Repartitions a distributed object. This function takes two inputs, a distributed object and a skeleton. These inputs must both be distributed objects of the same type and same dimension. If 'dobj' and 'skeleton' have different internal partitioning, this function will return a new distributed object with the same internal data as in 'dobj' but with the partitioning scheme of 'skeleton'.

Usage

repartition(dobj, skeleton)

## S3 method for class 'DObject': repartition(dobj, skeleton)

Arguments

dobj
distributed object whose data is to be preserved, but repartitioned.
skeleton
distributed Object whose partitioning is to be emulated in the output.

Value

  • A new distributed object with the data of 'dobj' and the partitioning of 'skeleton'.

Methods (by class)

  • DObject: The default implementation of repartition.

References

Prasad, S., Fard, A., Gupta, V., Martinez, J., LeFevre, J., Xu, V., Hsu, M., Roy, I. Large scale predictive analytics in Vertica: Fast data transfer, distributed model creation and in-database prediction. _Sigmod 2015_, 1657-1668.

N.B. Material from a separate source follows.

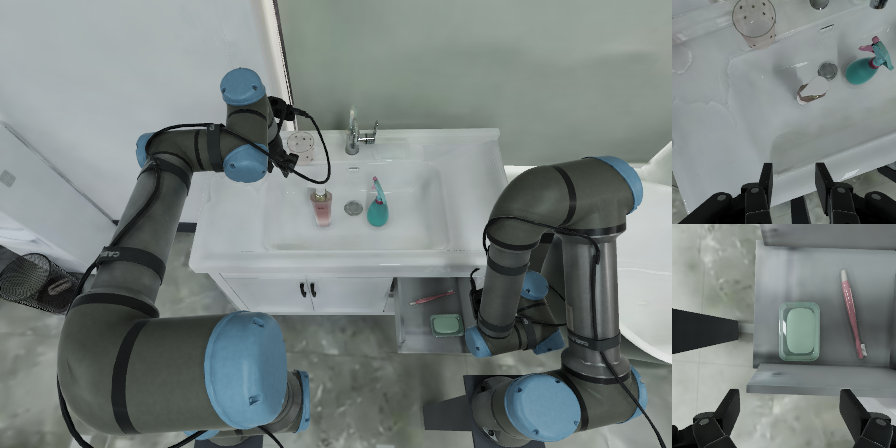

Venkataraman, S., Bodzsar, E., Roy, I., AuYoung, A., and Schreiber, R. (2013) Presto: Distributed Machine Learning and Graph Processing with Sparse Matrices. _EuroSys 2013_, 197-210.

Homepage: https://github.com/vertica/ddR

Examples

Run this code
a <- dlist(1,2,3,4,nparts=2)
b <- dmapply(function(x) x, 11:14,nparts=4)
c <- repartition(a,b) # c will have 4 partitions of length 1 each, containing 1 to 4.